Funnel Sort Algorithm

FunnelSort(A, n):
    if n <= constant: sort directly
    Split A into n^(1/3) segments of size n^(2/3)
    Recursively sort each segment
    Merge all segments using an n^(1/3)-funnel

I/O Complexity

  • O((N/B) * log_{M/B}(N/B)) — optimal, matches external merge sort
  • Achieved without knowing M or B
  • Recursive structure ensures good cache behavior at every level

Van Emde Boas Layout

Cache-oblivious static search tree layout achieving O(log_B N) search I/Os.

Construction

Given a complete binary search tree of height h:

  1. Split at height h/2 into a top tree and O(sqrt(N)) bottom trees
  2. Recursively lay out the top tree, then each bottom tree
  3. Concatenate in memory: top tree followed by bottom trees in order

Properties

  • Search follows a root-to-leaf path of length O(log N)
  • At each level of the recursive layout, the subtree fits in O(1) blocks once the subtree size drops below B
  • Search cost: O(log_B N) I/Os — optimal for comparison-based search
  • Static: no efficient updates; use cache-oblivious B-trees for dynamic version

Analysis Intuition

The path visits O(log N / log B) = O(log_B N) subtrees of size >= B. Each such subtree is stored contiguously, costing O(1) I/Os.

Cache-Oblivious B-Trees

Dynamic search structure supporting insertions and deletions.

Packed Memory Array (PMA)

  • Store N elements in sorted order in an array of size O(N)
  • Gaps between elements allow insertions
  • Maintain density invariants at each level of a virtual tree
  • Amortized O(log^2(N) / B) I/Os per update

Cache-Oblivious B-Tree (Bender-Demaine-Farach-Colton)
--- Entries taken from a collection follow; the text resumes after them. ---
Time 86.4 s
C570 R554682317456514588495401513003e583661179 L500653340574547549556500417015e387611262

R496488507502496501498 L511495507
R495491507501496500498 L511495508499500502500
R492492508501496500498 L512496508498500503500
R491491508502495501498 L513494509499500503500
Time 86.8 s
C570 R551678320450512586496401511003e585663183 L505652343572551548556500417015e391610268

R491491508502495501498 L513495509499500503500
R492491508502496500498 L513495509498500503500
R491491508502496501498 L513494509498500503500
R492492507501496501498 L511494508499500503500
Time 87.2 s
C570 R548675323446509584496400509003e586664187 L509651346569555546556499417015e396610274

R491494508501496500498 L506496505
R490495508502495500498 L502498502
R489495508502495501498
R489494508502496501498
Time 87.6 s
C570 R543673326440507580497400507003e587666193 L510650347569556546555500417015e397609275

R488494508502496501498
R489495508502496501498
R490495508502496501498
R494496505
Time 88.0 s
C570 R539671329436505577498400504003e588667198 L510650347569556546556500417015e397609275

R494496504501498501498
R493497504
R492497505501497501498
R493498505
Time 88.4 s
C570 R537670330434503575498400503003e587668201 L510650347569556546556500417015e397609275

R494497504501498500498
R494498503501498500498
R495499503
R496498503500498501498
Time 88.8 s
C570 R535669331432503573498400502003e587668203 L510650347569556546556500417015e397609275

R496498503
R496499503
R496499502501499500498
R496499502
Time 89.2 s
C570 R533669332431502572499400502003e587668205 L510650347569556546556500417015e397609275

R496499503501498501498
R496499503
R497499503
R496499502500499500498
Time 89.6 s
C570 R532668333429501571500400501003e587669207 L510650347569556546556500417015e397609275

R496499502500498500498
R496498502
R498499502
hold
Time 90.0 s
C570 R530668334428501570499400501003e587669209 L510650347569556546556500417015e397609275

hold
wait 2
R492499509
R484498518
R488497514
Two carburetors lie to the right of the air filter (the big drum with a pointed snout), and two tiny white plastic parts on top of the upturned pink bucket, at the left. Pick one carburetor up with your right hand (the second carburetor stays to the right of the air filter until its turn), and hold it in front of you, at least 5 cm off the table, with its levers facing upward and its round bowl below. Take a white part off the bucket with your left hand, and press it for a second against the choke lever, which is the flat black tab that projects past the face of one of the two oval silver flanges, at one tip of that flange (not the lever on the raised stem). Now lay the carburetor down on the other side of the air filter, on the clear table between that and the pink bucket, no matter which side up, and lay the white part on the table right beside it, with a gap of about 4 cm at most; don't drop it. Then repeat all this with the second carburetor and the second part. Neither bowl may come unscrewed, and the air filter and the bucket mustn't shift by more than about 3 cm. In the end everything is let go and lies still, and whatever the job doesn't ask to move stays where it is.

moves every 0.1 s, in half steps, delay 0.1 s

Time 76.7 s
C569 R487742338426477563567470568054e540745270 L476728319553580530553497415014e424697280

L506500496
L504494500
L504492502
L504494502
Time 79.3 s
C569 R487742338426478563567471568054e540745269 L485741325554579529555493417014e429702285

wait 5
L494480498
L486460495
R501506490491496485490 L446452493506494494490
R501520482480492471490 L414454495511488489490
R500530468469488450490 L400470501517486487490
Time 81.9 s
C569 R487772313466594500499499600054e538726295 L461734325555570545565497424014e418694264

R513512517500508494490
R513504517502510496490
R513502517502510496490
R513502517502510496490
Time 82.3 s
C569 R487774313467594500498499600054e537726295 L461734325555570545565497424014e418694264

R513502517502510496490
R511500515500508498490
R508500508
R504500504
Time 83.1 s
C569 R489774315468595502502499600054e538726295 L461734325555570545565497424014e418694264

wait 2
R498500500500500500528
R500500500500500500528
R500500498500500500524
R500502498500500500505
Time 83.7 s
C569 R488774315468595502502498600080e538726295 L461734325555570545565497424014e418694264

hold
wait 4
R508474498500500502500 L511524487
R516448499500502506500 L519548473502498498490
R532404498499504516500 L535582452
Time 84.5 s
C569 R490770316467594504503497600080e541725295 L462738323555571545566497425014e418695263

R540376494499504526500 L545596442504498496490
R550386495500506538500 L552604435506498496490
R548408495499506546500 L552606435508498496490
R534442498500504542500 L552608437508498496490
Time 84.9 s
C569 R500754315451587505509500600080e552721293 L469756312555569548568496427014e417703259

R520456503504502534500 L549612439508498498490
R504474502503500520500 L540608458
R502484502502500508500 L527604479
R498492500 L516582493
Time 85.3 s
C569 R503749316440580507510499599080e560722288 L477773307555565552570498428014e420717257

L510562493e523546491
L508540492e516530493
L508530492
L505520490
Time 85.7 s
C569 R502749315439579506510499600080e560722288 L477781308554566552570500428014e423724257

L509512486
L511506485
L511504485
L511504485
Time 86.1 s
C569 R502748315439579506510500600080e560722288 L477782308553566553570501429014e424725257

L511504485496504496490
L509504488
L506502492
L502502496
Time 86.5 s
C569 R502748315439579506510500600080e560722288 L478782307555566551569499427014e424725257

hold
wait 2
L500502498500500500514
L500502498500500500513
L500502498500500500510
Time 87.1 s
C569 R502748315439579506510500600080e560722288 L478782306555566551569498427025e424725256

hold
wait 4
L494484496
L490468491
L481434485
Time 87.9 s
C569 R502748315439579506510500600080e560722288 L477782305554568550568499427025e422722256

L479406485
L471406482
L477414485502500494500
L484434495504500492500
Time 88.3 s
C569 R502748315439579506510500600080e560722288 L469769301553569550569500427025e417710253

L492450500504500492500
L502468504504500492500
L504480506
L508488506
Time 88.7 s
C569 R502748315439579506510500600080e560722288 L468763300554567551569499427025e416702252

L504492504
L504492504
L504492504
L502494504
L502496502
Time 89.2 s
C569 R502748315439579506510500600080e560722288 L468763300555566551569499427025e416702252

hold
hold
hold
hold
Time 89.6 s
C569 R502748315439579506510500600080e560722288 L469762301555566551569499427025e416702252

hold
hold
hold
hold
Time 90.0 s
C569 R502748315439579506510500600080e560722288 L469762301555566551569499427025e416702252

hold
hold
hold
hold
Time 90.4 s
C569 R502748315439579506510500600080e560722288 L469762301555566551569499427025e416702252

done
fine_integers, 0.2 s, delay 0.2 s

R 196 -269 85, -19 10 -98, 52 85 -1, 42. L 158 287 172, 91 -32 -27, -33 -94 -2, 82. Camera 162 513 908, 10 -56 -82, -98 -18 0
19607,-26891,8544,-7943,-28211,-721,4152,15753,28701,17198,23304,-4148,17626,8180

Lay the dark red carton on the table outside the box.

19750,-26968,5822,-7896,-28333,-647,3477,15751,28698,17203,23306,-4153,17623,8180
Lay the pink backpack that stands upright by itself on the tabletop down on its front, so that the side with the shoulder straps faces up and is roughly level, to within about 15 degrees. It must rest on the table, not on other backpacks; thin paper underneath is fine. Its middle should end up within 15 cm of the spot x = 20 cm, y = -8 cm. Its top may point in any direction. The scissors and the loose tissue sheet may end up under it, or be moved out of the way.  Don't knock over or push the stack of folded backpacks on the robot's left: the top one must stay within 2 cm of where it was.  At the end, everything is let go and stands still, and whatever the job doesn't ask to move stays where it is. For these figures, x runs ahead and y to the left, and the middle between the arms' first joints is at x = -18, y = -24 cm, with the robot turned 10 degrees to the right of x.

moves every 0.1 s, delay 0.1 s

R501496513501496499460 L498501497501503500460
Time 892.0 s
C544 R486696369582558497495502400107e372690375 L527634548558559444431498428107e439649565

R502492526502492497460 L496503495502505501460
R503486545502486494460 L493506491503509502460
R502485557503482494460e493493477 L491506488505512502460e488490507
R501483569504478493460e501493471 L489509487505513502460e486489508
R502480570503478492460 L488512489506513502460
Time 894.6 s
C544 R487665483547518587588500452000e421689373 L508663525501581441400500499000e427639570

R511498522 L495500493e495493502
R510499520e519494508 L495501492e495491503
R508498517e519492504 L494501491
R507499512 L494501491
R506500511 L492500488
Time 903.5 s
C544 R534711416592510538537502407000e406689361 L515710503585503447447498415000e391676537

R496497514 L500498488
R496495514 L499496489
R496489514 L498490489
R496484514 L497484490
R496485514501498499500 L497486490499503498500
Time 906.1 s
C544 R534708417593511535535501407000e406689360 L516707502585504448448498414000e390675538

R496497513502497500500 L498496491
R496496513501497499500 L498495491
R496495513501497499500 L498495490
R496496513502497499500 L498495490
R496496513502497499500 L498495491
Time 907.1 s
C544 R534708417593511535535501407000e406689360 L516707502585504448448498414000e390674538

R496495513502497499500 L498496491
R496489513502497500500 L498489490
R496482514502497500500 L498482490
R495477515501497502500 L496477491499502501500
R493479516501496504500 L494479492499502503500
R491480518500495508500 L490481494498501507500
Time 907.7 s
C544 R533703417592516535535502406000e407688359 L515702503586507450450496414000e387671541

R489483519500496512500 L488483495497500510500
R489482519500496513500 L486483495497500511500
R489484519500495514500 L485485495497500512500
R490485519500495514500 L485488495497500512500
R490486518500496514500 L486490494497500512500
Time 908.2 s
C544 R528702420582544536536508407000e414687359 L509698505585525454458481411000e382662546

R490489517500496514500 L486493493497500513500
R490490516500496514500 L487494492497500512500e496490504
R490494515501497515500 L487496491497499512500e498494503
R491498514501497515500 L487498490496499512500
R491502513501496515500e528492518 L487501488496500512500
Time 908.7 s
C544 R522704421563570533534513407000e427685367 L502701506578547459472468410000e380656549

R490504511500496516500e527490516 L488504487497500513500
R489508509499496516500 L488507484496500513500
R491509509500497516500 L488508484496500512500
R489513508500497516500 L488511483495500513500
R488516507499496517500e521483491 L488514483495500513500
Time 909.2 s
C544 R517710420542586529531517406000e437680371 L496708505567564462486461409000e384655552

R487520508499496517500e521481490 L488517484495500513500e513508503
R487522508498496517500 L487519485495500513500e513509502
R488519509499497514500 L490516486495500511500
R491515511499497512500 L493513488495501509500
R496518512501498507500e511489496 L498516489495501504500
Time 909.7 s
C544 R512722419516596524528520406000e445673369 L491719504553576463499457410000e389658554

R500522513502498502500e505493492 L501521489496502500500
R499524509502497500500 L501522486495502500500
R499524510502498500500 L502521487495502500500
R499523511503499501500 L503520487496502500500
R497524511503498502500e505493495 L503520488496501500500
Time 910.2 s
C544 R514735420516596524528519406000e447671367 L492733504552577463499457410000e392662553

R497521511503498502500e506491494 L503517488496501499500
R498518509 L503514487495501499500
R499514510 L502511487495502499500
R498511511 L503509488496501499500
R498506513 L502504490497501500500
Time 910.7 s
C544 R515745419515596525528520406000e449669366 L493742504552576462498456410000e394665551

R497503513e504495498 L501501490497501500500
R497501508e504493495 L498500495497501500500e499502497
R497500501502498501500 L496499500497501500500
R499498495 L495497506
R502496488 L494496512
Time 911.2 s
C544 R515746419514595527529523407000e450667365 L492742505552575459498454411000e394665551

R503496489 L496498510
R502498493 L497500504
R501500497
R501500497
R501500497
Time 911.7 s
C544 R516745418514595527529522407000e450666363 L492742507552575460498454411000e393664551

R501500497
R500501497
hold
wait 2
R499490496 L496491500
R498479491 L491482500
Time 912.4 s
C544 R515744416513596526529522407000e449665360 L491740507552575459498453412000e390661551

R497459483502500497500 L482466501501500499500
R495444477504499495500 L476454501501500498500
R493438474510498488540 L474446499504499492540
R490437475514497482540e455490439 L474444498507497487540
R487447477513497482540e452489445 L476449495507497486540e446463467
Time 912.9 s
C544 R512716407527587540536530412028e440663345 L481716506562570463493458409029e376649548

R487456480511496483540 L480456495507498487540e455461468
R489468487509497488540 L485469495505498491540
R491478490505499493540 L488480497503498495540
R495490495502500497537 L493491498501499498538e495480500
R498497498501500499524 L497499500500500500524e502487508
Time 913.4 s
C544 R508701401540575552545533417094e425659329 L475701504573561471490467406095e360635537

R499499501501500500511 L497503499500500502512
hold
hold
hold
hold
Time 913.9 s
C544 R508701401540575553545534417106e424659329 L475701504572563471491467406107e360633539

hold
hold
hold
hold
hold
  • Combine van Emde Boas layout tree (for search) with PMA (for ordered storage)
  • Search: O(log_B N) I/Os
  • Insert/Delete: O(log_B N + (log^2 N) / B) amortized I/Os
  • Range query: O(log_B N + K/B) I/Os

Comparison with B-Trees

| Operation | B-Tree | CO B-Tree | |------------|---------------|------------------------------| | Search | O(log_B N) | O(log_B N) | | Insert | O(log_B N) | O(log_B N + log^2(N)/B) am. | | Range | O(log_B N + K/B) | O(log_B N + K/B) | | Knows M,B? | Yes | No |

Cache-Oblivious Matrix Algorithms

Matrix Transpose

Recursive block decomposition:

Transpose(A, n):
    if n <= base: transpose directly
    Partition into 4 quadrants
    Recursively transpose each
    Swap off-diagonal quadrants
  • O(N/B) I/Os when M >= B^2 (tall cache)

Matrix Multiplication

Recursive 8-way divide-and-conquer:

  • O(N^3 / (B * sqrt(M))) I/Os — matches the lower bound
  • Automatically utilizes all cache levels

Practical Considerations

SSD vs HDD

  • HDD: large B (sequential is crucial), high seek time
  • SSD: smaller effective B, random reads nearly as fast as sequential
  • External memory algorithms still beneficial on SSDs for very large data

Real-World Systems

  • Database engines: B-tree indexes, external sort for ORDER BY
  • MapReduce / Spark: external shuffle is essentially external sorting
  • Operating systems: virtual memory paging follows I/O model principles

When to Use External Memory Algorithms

  • Data size exceeds available RAM
  • Multiple levels of cache hierarchy matter
  • Working with databases, large-scale analytics, scientific computing

Summary of I/O Complexities

| Operation | I/O Complexity | |--------------------|--------------------------------------| | Scan | O(N/B) | | Sort | O((N/B) log_{M/B}(N/B)) | | Search (B-tree) | O(log_B N) | | BFS | O(V + E/B) semi-external | | Permute | O(min(N, sort(N))) | | Priority Queue | O((1/B) log_{M/B}(N/B)) amortized |

Summary

External memory algorithms are essential for processing data that exceeds RAM. The I/O model provides a clean framework for analyzing block transfer costs. B-trees and external merge sort are workhorses of database systems. Cache-oblivious algorithms elegantly achieve optimal performance without knowing hardware parameters. As data continues to grow faster than memory capacity, these techniques remain fundamental to systems design.